1
votes

Can xtext lexer emit whatever it can't recognize as a special token? Like

terminal USE: 'use';
terminal SELECT: 'select';
terminal OTHER_KEYWORDS: /* not 'use' nor 'select' */;

I write grammar like

terminal fragment A: 'a' | 'A';
    ...
terminal fragment Z: 'z' | 'Z';

terminal fragment LETTER: 'a'..'z' | 'A'..'Z';

terminal fragment A_: 'b'..'z' | 'B'..'Z';
      ...
terminal fragment Z_: 'a'..'y' | 'A'..'Y';

terminal fragment SU_: 'a'..'r' | 't' | 'v'..'z' | 'A'..'R' | 'T' | 'V'..'Z';

terminal OTHER_KEYWORDS:
  SU_ LETTER* |

  U S_ LETTER* |
  U S E_ LETTER* |

  S E_ LETTER* |
  S E L_ LETTER* |
  S E L E_ LETTER* |
  S E L E C_ LETTER* |
  S E L E C T_ LETTER*
;

The reason I want to do this is because antlr will failed on that kind of typo and failed for all the parsing after that.
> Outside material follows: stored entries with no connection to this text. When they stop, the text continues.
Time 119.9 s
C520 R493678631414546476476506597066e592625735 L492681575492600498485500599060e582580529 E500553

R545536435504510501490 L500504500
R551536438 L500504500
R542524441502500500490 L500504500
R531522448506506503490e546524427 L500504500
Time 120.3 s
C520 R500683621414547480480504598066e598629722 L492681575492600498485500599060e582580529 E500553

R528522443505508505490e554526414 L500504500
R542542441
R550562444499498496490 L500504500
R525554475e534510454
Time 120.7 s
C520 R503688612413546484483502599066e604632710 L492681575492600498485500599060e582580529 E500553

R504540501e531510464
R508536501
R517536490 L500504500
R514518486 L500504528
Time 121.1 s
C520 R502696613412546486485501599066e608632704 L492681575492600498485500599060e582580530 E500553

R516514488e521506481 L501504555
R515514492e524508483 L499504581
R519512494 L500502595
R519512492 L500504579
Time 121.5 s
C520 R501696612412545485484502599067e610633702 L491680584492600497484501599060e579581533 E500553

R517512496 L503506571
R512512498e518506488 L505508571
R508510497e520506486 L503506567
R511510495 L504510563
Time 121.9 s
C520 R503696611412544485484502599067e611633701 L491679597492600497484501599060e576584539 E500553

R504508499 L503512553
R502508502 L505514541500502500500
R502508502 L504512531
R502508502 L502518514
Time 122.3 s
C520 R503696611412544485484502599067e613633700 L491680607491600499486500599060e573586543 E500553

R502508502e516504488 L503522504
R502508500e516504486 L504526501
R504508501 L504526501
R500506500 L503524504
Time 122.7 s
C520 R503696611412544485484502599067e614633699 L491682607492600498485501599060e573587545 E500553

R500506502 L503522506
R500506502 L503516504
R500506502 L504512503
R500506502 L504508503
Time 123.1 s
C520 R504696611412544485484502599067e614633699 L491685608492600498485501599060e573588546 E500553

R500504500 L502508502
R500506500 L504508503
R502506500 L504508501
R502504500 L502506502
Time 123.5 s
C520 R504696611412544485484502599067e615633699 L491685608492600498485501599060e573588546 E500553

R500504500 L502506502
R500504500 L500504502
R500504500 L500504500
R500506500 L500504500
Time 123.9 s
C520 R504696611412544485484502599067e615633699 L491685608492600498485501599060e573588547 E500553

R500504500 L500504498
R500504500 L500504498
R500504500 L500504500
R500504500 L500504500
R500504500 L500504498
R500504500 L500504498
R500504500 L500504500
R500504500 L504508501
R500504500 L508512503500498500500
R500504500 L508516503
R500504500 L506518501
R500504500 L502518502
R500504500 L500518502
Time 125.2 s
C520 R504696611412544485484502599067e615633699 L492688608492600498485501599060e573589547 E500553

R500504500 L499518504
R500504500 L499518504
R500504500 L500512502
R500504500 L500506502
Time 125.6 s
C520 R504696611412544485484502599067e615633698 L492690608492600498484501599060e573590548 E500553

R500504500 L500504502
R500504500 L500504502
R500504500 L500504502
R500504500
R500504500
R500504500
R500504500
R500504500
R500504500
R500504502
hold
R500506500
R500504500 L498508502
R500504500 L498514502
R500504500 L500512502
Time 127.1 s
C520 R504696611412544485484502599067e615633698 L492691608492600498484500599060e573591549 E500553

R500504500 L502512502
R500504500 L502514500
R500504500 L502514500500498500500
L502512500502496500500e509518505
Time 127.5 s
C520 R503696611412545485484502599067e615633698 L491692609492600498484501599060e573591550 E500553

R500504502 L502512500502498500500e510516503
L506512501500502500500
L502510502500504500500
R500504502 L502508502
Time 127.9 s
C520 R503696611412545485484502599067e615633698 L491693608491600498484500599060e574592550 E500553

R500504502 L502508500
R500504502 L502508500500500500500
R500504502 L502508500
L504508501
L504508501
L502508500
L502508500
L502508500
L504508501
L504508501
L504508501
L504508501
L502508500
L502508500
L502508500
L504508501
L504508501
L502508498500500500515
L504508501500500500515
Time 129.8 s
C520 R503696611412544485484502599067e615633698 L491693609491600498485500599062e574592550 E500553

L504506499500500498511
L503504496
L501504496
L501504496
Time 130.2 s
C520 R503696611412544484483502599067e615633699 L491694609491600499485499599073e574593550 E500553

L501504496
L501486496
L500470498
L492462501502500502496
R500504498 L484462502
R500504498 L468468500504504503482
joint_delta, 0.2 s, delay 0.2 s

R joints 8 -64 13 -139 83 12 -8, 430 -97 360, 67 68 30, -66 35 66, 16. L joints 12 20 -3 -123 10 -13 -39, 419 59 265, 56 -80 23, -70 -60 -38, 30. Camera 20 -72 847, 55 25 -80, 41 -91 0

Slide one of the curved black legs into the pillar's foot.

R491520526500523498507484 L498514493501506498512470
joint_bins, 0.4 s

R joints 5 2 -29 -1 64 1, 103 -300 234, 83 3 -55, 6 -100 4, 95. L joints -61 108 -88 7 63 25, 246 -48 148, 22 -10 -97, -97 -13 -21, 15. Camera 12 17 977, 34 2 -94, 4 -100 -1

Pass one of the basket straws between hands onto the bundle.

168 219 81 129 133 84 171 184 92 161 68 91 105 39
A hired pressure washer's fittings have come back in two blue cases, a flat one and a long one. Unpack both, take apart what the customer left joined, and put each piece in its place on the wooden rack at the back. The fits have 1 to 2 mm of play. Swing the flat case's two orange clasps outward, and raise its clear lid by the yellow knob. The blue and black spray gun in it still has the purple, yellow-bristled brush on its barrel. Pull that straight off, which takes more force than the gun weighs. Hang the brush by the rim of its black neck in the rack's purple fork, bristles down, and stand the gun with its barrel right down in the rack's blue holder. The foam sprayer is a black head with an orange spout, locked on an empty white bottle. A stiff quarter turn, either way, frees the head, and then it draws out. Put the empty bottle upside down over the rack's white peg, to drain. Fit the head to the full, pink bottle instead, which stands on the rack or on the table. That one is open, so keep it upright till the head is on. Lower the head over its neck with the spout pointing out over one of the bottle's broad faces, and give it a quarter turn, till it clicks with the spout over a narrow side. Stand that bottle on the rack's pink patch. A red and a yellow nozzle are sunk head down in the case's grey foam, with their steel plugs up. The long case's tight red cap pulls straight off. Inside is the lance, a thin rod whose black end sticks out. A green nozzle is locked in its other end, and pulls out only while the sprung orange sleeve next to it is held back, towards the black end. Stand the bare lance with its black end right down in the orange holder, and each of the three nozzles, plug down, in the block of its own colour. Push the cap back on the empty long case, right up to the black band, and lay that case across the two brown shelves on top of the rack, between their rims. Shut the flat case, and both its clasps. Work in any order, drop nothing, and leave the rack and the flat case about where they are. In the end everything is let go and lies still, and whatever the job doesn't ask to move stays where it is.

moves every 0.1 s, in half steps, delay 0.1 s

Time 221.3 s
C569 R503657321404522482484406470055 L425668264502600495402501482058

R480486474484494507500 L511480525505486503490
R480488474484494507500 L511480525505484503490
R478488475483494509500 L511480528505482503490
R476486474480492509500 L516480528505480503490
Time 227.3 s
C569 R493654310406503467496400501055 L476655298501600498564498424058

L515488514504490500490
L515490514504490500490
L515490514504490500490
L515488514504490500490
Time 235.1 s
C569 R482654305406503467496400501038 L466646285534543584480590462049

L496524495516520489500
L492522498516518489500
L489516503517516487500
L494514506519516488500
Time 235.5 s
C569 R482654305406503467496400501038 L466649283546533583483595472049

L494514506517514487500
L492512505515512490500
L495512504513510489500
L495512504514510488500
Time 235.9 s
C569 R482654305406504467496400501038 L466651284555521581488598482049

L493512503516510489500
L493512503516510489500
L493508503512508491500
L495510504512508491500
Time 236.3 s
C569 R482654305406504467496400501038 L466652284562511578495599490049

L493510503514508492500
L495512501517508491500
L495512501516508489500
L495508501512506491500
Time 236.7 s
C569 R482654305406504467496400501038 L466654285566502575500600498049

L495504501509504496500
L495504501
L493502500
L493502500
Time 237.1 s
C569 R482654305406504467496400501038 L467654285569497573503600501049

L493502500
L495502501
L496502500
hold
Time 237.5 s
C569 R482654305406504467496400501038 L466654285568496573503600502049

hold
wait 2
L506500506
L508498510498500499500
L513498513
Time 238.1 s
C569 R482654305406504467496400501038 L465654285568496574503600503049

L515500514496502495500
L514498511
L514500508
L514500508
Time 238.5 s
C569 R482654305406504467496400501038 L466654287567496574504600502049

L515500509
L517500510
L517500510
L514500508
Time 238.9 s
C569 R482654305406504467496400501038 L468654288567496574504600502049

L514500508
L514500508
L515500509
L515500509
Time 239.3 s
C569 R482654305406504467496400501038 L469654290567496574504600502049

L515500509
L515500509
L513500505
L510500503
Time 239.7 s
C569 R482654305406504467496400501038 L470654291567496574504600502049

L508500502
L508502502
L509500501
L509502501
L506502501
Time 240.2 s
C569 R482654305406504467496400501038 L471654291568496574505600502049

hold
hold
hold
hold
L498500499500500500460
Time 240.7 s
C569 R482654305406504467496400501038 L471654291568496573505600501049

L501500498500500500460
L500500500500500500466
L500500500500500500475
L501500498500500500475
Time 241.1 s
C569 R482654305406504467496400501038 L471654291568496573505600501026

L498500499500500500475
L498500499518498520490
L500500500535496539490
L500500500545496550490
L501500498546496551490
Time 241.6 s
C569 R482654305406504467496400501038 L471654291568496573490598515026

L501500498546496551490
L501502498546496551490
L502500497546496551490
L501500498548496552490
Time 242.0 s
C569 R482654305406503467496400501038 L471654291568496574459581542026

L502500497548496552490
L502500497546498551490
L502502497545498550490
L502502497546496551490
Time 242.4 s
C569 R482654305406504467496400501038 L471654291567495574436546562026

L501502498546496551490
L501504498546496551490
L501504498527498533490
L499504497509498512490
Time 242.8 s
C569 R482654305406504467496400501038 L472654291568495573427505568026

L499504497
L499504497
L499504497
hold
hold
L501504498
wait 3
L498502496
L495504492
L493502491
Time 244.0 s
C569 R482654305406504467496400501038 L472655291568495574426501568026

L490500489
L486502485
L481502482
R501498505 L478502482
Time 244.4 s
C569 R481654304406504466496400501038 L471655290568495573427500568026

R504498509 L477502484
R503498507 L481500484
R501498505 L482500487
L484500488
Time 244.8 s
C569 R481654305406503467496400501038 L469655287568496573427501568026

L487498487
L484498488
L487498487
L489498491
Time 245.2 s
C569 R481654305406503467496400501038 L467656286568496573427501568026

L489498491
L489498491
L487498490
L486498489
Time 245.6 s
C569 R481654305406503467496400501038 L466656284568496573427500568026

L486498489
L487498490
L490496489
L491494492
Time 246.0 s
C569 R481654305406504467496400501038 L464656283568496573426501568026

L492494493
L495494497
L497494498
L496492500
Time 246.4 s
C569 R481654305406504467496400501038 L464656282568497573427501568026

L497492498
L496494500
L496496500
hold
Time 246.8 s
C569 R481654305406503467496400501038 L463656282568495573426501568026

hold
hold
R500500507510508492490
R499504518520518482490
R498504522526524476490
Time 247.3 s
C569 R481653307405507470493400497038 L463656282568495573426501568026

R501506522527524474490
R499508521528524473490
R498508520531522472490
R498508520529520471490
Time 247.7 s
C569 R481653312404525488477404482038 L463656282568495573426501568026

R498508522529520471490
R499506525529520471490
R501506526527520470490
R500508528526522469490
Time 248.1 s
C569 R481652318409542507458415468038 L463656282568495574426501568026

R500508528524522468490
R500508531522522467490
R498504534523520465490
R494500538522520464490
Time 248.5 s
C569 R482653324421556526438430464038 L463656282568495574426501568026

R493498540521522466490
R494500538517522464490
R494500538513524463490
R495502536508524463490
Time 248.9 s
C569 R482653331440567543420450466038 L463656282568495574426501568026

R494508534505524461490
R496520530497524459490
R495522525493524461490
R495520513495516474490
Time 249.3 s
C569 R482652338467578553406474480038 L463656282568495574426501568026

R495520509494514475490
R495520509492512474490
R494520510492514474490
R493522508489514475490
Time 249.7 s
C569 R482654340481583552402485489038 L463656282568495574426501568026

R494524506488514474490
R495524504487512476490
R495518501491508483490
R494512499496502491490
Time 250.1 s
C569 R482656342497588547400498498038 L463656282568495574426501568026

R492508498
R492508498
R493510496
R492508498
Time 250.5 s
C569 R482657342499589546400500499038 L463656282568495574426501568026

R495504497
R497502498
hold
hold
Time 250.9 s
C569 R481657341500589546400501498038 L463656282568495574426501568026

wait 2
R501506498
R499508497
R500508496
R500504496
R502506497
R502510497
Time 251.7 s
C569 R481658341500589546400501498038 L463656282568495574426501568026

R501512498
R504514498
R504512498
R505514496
If there is another could avoid failed for parsing then I don't need to use this error prone and looks stupid way to solve that.

1

1 Answers

1
votes

I found out simply using ID to consume the other garbage in input stream would work.

terminal USE: 'use';
terminal SELECT: 'select';
       ...
terminal TYPO: ID;

So if I have us e, us will be parsed as an ID; if I have use, use will be parsed as a USE. The order of terminal tokens is important.